Tausend Hoffende und ein Sehender

Immerhin Salvatore Caputa ist sich sicher: Maria, die Gottesmutter, war wieder einmal im Kärntner Bad St. Leonhard. Ihren Vorbeiflug konnte zwar nur der Sizilianer wahrnehmen, doch das störte seine rund 1000 Anhänger aus Österreich und Italien nicht.
(Keine) Marienerscheinung: Lokalaugenschein in Bad St. Leonhard, wo "Gnadenwasser" geschöpft und von Wundern berichtet wird.

Das Wichtigste vorab: Die Gottesmutter Maria erscheint, wie angekündigt, am Samstag in Bad St. Leonhard im Kärntner Lavanttal. Aber erblicken kann sie nur der selbst ernannte Seher Salvatore Caputa, der das Spektakel halbjährlich inszeniert.

Wien, Graz, Hallein, Wels, Spittal, Tarvis, ja sogar Mailand – die Kennzeichen jener Pkw und Busse, die die Straßen des Ortes säumen, bezeugen, dass rund 1000 Gläubige, Skeptiker und Neugierige Zeugen eines Wunders sein wollen. Bereits in den Mittagsstunden schlendern sie mit Klappsesseln ausgerüstet zum Schlossberg, wo zum 14. Mal die Gottesmutter erscheinen soll.

Pfarrer Walter Oberguggenberger beobachtet den Pilgerstrom. "Was hier passiert, hat mit Marienverehrung nichts zu tun. Ich empfehle den Menschen immer, dieser kirchlich nicht anerkannten Inszenierung fernzubleiben, doch sie kommen erneut", meint er und zieht sich kopfschüttelnd zurück.

50 Meter neben Kirche

Tausend Hoffende und ein Sehender
Marienerscheinung, Bad St. Leonhard, Maria
Die Showbühne überlässt er Caputa: 71-jähriger Ex-Polizist und Nebenerwerbslandwirt aus Sizilien, der seit seiner Jugend die Madonna sieht; seit Mai 2010 im Halbjahrestakt hier in Bad St. Leonhard, nicht einmal 50 Meter vom Gotteshaus entfernt. Ab 13 Uhr stehen Caputas Anhänger Schlange, um an einem zweiten Wunder teilhaben zu können. Dem sogenannten "Gnadenwasser" aus dem nahen Bach sagt man heilende Kräfte nach. Behinderte Kinder werden in ihren Rollstühlen zu einem Schlauch geschoben, aus dem das Quellwasser direkt bezogen werden kann.
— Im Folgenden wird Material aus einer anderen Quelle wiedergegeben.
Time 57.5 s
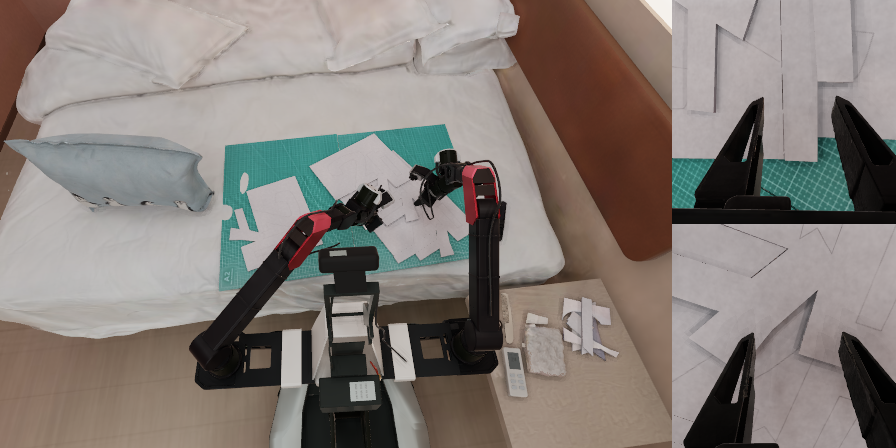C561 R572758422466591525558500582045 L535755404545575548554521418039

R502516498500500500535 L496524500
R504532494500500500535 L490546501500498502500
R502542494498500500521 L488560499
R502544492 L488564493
Berichte von Kinderwünschen, die sich nach dem Konsum des Wassers ausgerechnet zu Mariä Empfängnis erfüllt haben, sowie von anderen Heilungen machen die Runde. "Bei mir wurde vor sechs Jahren Darmkrebs diagnostiziert, die Ärzte wollten zehn Zentimeter Darm entfernen. Ich habe stattdessen dem Wasser vertraut, gelte heute als geheilt", erzählt Konrad Melcher aus Bad St. Leonhard. In Fläschchen, Flaschen oder Kanistern füllen die Menschen das Wunderwasser ab. "Auch für die Lieben daheim", betont Elfriede Schottl aus Wien.

Messe vor Madonna

"Keine Standln, kein Kommerz, lautet unser Motto", betont Bürgermeister Simon Maier (SPÖ), selbst ein "Gläubiger." Am Schlossberg liest Ernst Pöschl, Seelsorger aus Eisenstadt, eine Messe – quasi "Vorprogramm" der Madonnen-Ankunft.
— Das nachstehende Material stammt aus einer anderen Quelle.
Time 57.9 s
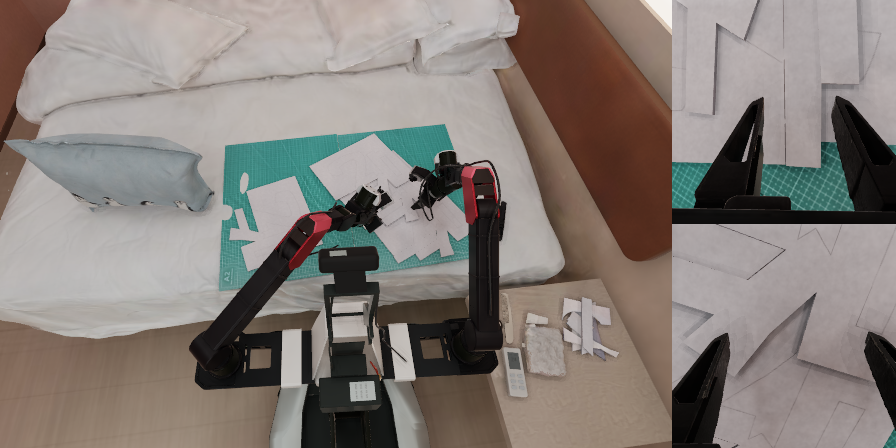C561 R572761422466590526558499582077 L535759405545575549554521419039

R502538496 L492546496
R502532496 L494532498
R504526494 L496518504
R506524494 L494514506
Nervosität macht sich unter den Besuchern breit, die sich um das extra errichtete Kreuz Jesu, die sechs Marienstatuen und ein in der Wiege liegendes Jesukind scharen. Jeder will die Figuren zumindest kurz berühren. Die Brüder Johann und Franz Leichtfried aus Ybbsitz, Bezirk Amstetten, waren schon im April hier. "Mein Tinnitus ist deutlich besser geworden. Es ist nicht mein Anspruch, Maria zu sehen. Ich will die Energie dieses Ortes spüren und den Rosenduft riechen, der mit der Erscheinung einhergeht", berichtet Johann.

Der Höhepunkt des Tages ist kurz und unspektakulär: Caputa sinkt um 16.23 Uhr vor dem Marienkreuz auf die Knie, betet, richtet den Blick gen Himmel, dreht den Kopf und winkt ins Nichts. Die angeblich vorbeifliegende Gottesmutter sieht nur der Signore. Auch der Rosenduft ist beim besten Willen nicht zu erschnuppern.
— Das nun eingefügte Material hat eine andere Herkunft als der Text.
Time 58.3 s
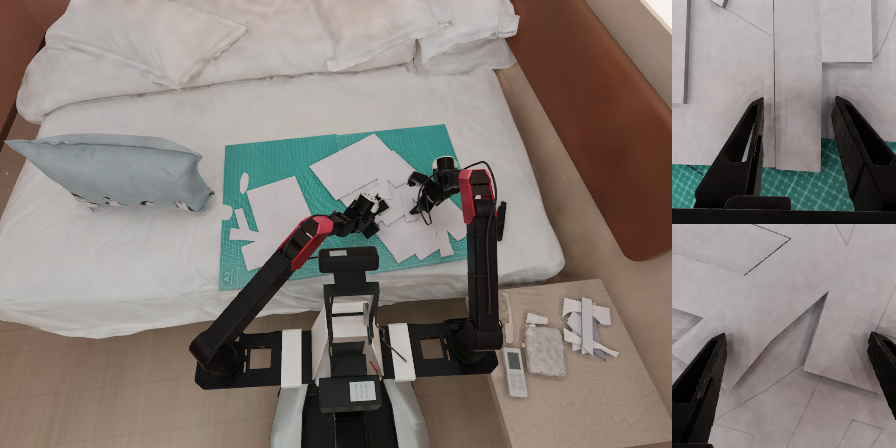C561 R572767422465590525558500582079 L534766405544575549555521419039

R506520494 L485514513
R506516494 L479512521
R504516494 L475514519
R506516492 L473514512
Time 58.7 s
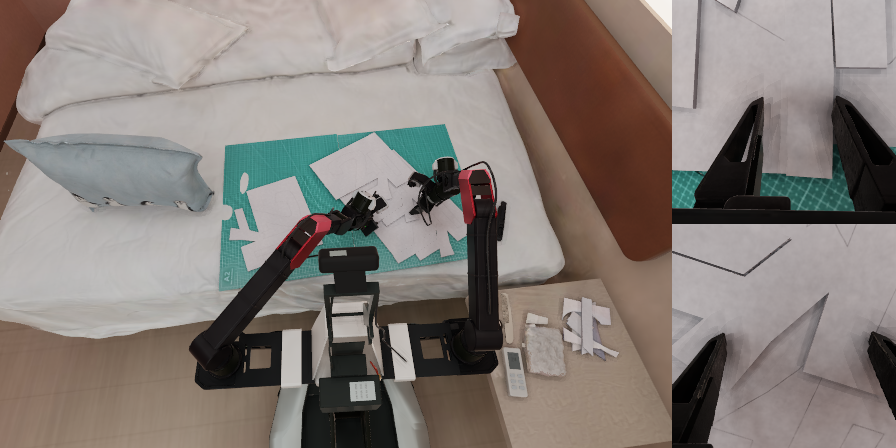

Caputa spricht kein Wort, eine Moderatorin fordert über das Mikrofon: "Tun wir alle der Maria nachwinken." Die Menschen gehorchen.

Johann Simonitsch aus Graz nimmt das Spektakel mit Humor: "Jetzt geh’ ich runter zum Geiger-Wirt. Dort arbeiten zwei Kellnerinnen, die zumindest mit zweitem Vornamen Maria heißen. Ich hoffe, sie werden mit einem Bier erscheinen." Für die Übrigen bleibt die Hoffnung, dass das Wunder das nächste Mal für alle sichtbar sein werde – im April 2017.